Tra le tracce inedite mi ha colpito “Dottore”, dove parli in modo diretto della salute mentale. Pensi sia un tema sufficientemente sdoganato oggi?

«Adesso si sta iniziando leggermente a sdoganare la questione, ma c’è ancora tanto da fare. Parlando con coetanei mi ha colpito sentire dire “meglio spendere soldi per la palestra che per lo psicologo”. È assurdo: il cervello è il centro di controllo, i muscoli sono le ruote. Se non si accende la macchina puoi andare dove vuoi ma non funziona. Io nel pezzo dico “niente mi fa male più della mia mente” perché sono molto sensibile. I più piccoli di me sono più aperti su questo tema, già quelli della mia età hanno ancora pregiudizi. Mi auguro che se ne parli sempre di più, anche a scuola».

“Dottore” è impreziosita dalla collaborazione con Nitro, mentre “Up & down” ti vede collaborare con i Bnkr44, poi c’è “Pipistrello” con 18K e “Messaggio d’addio” con Sally Cruz. Cosa hanno donato questi ospiti al disco e come ti sei trovato a lavorare con loro?

«Non volevo collaborazioni costruite: ho scelto solo amici. Nitro è arrivato all’ultimo, ma in modo sincero: ha ascoltato la mia musica, mi ha preso come fratello minore, ci siamo visti anche fuori dallo studio. Per me che ho comprato i suoi dischi da ragazzino è stato assurdo, mi ha dato un boost di serotonina incredibile. 18K mi ricorda il percorso che ho fatto io: scomodo, ma con fanbase vera. Sally Cruz è bravissima e appartiene a questa scena alternative di ragazzi diversi ma uniti da questo malessere e voglia di cambiare le cose. I Bnkr44 sono fratelli, Faster praticamente vive a casa mia nei weekend. Voglio spingere questa scena come avrei voluto fosse fatto con me anni fa».

Nei testi ti apri molto, racconti tanto di te stesso. Hai mai avuto paura che qualcuno potesse fraintendere le tue parole oppure il desiderio di esprimerti è più forte di qualsiasi timore del giudizio?

«Sì, a volte quando in studio mi escono cose pesanti mi vergogno, penso “cavolo poi lo sentiranno tutti”. Viviamo in un’epoca dove dobbiamo sembrare perfetti, quindi hai paura a tirare fuori le magagne. Però io penso che mostrarsi fragili sia la chiave. Non mi piace l’arte che parte dal sentirsi geni o fighi, preferisco quella che parte dall’insicurezza. Dolore e fragilità sono la cosa più bella, perché ci mettono in discussione e ci uniscono».

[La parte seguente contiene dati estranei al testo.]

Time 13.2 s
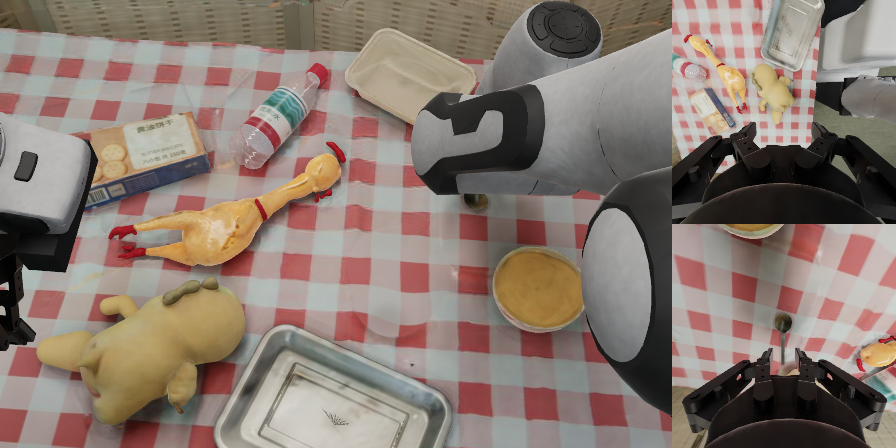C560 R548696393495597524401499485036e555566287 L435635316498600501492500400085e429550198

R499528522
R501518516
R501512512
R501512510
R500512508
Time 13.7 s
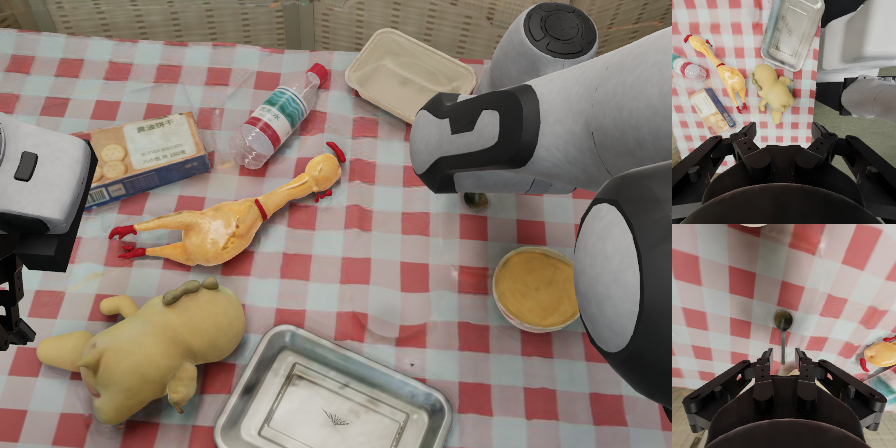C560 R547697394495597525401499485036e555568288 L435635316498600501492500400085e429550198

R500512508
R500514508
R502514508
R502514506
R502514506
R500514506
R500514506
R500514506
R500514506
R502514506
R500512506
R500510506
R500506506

Quando ti apri così tanto è probabile che qualcuno dall’altra parte possa riconoscersi in ciò che provi. A tua volta, da ascoltatore, c’è stato un disco, una canzone, un artista che ti ha salvato nei momenti di down?

«Sì, un botto. Lil Peep, infatti il mio gatto si chiama Peep, e Juice Wrld. Purtroppo entrambi morti giovanissimi. Io dico sempre che ascolto artisti morti, non so perché. Loro mi hanno cambiato la visione della vita. Juice aveva migliaia di pezzi inediti a 21 anni, viveva per la musica. Ha reso figo essere insicuri. Mi hanno proprio svoltato».

Per concludere, quali skill pensi di aver acquisito con questo disco da solista rispetto ai lavori precedenti con La Sad?

«Adesso non mi ghettizzo in un solo genere: sono io. Se pensi a Plant non pensi più solo al pop-punk o all’emo-trap, pensi a me. Ogni brano è un viaggio a sé, il disco è più una playlist di concetti che un concept album. Ho messo dentro tutte le mie influenze e abilità. Penso che oggi la chiave sia avere concetti ben precisi: come un tema d’italiano. Le canzoni devono lasciare un messaggio preciso. Questo è quello che mi auguro di fare da ora in poi».